I’m really bad at…

making art when I’m working full time or low on funds. During such periods my sketchbooks get some love but that’s about it. For the last couple of months I tried out an evaluation period of working for a local construction company. The original idea was to be doing almost anything but residential painting. As it turned out they had a lot of pigment application to catch up on and I became their guy to handle those duties. 

I’ve since realized that if I’m going to be painting so much anyway, I might as well get Fresh Paint Job going again and work for myself…like the old days. Now that my schedule is a bit more under my control, some time has opened up to consider new work. Above is a little start that was fun to begin with graphite and then follow up with permapaque marker and acrylic paint. 

I’m not sure what’s coming up next, but am excited to start building some new surfaces today in efforts to procure a new series. 

Ideas spurred by some new drawings…

I rolled out some paper and taped it up on the wall to have a freestyle session. 

My initial thoughts were to draw a representation of a Little Flapper painting. Then I started visualizing the paper as being a gallery with the painting hanging in the space. After that progression and thinking about making a viewer to be in the space, my thoughts turned to Instagram and its many viewers around the world. I could talk more about the possibilities that I am mulling over now, but in the mean time I’ve already started another one of these drawings which will show more wall space of my future solo exhibition. 

About the LF series…

As mentioned in earlier posts, the “Little Flapper” series is inspired by the flappers of the early 1900’s who presented a thoroughly modern and carefree style at the time. The zoot suit was popular among the fellows as it broke the rules of form, fit, and patterning. These same ideas, which are apparent in my paintings, enable another level of mechanical aesthetics. What I mean by this is that if it makes it easier to visualize the canvas as a painting’s “suit”, then the exaggerated lapels are manifest in the flapper corners which are unmistakably dynamic. 

Another facet of curiosity about canvas presentation was seen in a book of Basquiat’s paintings while attending CCAD in the mid 1990’s. His ambivalent non-square and ruffly finished works to this day are totally mesmerizing to me. That facet of his work is what inspired my original attempts at purposefully questioning the idea of a painting as a cleanly shaped and framed square.  Some people might be more influenced by his imagery, but I see shapes and colors and energy.

This fascination of breaking the rules about an in the box aesthetic as the norm continues to make me investigate and question what is truly visually exciting. For myself as a creator I can’t help but experiment with some restraint, as this idea could be pushed to the extent of non tangibility. Perhaps this is just a phase, as I suppose all investigations on an individual basis usually are. In the least by allowing myself to experiment with a process of intrigue I hope to navigate a path which is challenging and wholesome in the pursuit. 

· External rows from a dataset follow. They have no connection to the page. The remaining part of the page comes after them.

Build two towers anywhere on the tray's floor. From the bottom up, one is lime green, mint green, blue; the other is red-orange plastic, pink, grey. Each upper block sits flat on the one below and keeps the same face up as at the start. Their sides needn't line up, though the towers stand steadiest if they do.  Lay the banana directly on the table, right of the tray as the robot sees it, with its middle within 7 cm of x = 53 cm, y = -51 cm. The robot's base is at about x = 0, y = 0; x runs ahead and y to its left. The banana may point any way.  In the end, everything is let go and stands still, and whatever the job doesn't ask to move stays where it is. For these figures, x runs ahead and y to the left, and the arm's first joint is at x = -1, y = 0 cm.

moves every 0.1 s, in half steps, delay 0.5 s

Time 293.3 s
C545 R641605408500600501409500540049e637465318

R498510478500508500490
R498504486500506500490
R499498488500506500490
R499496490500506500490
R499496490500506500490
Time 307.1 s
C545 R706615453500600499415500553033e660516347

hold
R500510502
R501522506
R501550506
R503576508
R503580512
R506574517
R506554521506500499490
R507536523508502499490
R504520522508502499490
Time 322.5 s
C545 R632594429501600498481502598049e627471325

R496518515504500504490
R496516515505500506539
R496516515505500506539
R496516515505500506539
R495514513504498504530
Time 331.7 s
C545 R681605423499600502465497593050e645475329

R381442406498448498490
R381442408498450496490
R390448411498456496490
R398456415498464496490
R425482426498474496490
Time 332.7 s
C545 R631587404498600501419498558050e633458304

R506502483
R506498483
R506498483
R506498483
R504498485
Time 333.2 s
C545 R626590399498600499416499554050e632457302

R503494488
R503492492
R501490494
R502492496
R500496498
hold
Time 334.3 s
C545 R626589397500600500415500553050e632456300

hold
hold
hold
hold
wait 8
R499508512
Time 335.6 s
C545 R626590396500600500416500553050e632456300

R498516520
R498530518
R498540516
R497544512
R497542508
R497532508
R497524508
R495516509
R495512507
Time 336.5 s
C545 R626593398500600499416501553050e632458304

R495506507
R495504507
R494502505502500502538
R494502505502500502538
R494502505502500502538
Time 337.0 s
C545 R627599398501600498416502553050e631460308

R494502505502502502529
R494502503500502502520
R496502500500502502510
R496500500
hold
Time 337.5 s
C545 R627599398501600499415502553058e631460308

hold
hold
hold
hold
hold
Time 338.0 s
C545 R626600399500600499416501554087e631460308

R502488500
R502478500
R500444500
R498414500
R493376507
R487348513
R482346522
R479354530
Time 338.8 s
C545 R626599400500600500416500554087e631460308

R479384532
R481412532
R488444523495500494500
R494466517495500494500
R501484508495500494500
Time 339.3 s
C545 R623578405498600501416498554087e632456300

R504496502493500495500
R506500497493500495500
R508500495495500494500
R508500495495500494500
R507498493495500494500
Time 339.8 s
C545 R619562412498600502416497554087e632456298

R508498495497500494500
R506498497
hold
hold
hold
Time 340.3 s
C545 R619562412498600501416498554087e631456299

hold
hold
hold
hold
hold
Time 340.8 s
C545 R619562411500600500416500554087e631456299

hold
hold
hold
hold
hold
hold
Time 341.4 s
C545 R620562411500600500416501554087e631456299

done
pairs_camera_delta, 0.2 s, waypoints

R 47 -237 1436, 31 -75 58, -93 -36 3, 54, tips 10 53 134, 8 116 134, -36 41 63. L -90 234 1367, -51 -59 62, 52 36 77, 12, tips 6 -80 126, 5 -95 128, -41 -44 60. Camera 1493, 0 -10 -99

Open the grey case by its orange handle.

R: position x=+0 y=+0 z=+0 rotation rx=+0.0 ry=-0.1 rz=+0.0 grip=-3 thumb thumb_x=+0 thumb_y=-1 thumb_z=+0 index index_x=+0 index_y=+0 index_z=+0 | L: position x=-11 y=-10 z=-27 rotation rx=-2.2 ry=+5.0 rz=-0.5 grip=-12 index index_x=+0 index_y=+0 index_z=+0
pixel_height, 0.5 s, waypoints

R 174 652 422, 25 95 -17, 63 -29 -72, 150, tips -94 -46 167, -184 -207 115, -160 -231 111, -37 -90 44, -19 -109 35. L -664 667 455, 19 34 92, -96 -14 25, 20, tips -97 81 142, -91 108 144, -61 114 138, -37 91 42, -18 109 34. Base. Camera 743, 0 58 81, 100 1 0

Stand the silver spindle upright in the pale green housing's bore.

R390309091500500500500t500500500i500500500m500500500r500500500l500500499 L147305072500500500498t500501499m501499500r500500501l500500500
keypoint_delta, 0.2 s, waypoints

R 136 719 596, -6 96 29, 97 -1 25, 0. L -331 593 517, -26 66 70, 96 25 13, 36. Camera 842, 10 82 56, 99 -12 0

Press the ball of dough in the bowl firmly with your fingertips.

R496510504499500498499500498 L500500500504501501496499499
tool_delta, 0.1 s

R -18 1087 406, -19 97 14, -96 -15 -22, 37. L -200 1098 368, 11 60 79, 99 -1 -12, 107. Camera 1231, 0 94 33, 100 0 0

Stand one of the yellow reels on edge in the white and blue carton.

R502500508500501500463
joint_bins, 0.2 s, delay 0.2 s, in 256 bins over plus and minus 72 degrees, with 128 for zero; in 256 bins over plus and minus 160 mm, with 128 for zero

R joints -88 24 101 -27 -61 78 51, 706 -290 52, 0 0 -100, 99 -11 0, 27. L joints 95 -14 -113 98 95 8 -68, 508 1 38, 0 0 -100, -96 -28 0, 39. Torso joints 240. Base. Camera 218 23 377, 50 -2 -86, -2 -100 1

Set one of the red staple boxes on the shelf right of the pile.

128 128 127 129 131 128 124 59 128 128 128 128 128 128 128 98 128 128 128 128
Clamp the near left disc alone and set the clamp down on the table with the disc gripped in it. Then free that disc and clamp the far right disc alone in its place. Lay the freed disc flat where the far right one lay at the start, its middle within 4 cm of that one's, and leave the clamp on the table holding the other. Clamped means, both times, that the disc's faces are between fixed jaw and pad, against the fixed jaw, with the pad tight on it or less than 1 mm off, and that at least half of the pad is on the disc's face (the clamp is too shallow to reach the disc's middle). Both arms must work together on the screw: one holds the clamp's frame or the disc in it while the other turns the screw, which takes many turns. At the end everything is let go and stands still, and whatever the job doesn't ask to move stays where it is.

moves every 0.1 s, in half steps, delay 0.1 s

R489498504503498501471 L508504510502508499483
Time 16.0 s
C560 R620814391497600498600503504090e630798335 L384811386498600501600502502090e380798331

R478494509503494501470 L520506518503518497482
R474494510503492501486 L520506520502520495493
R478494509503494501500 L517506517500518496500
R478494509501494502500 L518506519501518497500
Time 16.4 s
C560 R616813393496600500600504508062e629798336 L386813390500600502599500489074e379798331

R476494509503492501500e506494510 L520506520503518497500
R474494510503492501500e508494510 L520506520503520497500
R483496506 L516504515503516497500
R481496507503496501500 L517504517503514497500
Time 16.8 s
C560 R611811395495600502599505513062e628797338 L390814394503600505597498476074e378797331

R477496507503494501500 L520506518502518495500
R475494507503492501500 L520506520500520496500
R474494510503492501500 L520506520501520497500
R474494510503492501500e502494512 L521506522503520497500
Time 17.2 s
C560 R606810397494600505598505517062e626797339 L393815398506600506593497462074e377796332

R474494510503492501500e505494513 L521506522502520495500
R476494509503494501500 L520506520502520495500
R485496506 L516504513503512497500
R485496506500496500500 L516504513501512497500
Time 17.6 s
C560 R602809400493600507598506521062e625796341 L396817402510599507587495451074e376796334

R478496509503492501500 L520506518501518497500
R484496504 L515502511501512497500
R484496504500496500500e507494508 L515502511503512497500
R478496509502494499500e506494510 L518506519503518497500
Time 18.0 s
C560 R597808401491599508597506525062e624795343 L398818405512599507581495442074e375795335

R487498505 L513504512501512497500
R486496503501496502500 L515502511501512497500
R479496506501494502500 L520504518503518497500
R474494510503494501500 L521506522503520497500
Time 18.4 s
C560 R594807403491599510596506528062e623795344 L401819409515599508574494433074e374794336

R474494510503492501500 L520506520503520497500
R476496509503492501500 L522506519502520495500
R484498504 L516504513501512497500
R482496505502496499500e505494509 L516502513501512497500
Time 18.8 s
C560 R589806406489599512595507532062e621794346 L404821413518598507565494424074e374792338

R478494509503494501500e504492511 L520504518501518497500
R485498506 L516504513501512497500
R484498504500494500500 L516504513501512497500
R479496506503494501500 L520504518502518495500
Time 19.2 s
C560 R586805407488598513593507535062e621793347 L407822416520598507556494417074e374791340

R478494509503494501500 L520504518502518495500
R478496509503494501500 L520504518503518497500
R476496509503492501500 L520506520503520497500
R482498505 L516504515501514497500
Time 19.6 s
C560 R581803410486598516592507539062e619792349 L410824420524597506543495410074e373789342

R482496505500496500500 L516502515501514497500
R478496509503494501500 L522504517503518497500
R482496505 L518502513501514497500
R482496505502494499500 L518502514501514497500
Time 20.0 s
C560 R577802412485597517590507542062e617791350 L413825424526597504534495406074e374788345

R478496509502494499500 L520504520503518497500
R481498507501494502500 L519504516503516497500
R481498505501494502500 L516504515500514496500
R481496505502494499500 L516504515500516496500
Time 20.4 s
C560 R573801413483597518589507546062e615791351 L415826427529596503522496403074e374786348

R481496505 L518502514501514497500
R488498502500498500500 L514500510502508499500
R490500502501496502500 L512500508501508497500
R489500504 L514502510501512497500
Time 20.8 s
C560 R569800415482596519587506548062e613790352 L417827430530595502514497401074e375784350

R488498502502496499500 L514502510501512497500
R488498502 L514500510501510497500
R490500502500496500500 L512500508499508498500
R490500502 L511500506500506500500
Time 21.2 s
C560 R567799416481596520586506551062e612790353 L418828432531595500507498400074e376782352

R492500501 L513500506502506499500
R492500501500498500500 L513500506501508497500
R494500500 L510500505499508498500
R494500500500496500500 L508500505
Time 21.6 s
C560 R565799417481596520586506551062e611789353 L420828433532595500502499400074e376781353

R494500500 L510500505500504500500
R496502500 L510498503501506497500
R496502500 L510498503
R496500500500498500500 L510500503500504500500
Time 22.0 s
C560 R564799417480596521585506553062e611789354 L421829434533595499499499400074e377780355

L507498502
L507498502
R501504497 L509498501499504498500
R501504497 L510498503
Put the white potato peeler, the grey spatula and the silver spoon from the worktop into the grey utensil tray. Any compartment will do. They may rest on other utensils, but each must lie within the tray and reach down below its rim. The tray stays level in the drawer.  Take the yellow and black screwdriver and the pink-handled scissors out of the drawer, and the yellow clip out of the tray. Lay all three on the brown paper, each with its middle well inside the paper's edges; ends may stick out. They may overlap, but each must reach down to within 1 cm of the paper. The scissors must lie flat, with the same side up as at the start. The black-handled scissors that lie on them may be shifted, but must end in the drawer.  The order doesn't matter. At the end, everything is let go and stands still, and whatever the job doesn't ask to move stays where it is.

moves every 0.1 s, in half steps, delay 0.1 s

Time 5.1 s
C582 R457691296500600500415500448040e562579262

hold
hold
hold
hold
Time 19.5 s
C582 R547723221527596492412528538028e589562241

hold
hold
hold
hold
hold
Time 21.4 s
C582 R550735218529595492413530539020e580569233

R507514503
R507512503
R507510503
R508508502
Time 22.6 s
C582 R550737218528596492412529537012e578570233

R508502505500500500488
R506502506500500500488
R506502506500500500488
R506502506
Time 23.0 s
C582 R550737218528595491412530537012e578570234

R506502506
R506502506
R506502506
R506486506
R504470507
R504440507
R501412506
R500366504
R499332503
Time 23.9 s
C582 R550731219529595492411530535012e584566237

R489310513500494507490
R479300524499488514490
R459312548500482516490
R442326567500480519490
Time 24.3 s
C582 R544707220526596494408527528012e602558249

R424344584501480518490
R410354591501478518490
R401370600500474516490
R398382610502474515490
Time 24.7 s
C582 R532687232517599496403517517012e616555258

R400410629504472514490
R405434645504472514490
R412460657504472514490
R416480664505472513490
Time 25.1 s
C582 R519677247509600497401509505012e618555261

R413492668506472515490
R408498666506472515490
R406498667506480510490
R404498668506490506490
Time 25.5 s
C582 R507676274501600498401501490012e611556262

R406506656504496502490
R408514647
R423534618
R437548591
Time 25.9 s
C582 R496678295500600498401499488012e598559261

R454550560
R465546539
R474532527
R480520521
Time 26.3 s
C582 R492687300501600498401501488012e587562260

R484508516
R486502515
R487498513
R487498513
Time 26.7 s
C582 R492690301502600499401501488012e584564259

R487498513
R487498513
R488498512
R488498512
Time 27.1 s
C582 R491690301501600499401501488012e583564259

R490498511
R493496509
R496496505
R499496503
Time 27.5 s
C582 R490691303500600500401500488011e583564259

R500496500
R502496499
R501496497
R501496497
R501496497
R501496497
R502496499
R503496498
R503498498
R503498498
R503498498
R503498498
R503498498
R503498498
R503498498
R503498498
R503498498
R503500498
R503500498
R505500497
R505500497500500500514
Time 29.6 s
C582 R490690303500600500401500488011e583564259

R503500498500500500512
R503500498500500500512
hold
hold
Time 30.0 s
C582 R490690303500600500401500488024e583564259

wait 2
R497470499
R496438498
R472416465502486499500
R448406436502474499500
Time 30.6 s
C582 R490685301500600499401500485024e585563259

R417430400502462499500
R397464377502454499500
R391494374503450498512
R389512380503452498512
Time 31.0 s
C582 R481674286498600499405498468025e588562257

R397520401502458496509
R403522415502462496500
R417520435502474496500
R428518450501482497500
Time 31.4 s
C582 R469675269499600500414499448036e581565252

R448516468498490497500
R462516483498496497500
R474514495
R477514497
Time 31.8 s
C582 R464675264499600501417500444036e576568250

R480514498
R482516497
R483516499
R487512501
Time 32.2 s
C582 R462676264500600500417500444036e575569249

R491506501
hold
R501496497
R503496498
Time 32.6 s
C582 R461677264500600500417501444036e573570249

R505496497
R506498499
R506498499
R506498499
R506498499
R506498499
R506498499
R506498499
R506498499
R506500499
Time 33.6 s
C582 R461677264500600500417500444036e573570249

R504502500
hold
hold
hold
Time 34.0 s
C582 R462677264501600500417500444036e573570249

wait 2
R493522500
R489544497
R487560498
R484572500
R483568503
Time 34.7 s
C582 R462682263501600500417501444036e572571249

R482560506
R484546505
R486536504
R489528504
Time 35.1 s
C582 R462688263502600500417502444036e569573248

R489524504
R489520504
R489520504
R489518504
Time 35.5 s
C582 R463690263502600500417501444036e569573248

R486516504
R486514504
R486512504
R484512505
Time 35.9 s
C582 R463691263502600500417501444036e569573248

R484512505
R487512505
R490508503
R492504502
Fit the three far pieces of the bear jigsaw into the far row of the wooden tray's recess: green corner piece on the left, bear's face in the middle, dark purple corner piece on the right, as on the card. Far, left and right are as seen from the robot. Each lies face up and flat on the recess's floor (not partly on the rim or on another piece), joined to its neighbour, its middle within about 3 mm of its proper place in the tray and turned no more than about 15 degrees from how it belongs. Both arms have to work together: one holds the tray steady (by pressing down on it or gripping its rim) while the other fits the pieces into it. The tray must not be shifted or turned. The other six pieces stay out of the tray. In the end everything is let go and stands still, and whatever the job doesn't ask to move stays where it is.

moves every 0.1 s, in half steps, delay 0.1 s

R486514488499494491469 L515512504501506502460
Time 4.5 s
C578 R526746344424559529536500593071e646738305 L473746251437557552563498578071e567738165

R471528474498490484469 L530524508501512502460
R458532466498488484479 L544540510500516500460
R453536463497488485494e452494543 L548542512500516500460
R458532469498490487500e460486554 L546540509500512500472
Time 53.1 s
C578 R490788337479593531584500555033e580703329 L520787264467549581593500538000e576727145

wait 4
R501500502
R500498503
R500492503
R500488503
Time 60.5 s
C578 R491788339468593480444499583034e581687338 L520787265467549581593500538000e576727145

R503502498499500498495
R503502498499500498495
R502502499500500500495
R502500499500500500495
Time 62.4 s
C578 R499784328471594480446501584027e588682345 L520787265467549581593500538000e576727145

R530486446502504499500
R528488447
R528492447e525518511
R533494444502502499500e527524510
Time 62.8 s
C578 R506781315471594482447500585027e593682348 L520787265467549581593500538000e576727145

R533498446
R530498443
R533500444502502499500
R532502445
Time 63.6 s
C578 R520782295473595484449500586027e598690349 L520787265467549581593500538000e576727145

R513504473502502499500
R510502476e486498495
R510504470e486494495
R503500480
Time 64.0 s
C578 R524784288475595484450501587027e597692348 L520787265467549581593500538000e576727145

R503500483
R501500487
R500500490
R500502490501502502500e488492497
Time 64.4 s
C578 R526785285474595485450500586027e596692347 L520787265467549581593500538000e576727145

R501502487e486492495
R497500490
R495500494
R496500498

As far as my personal “imagery” goes, that is another can of worms. Around 2012 I set a goal to use as little tangible imagery as possible, while eliminating words and type all together. In place of imagery I wanted to try and use color, shape, and space. While properly inspired by Clyfford Still to seek the vertical, this formal design is still in use up to my current projects. I must admit that the mark making of Abstract Expressionists continues to elicit a response when I’m engaged in the process of painting. It is also of note that I’m not totally deterring or eliminating words and images as they continue to make appearances from time to time.

If you add that all up it looks like a strange brew, but that’s how I roll and that’s how it’s always been. If you know me, then you know.  Like flipping your middle finger and turning your hand around the wrong way to make an ugly and weird ass bird.  Why would anybody ever do that? I don’t know exactly but it’s part of the same reason these new paintings have flaps.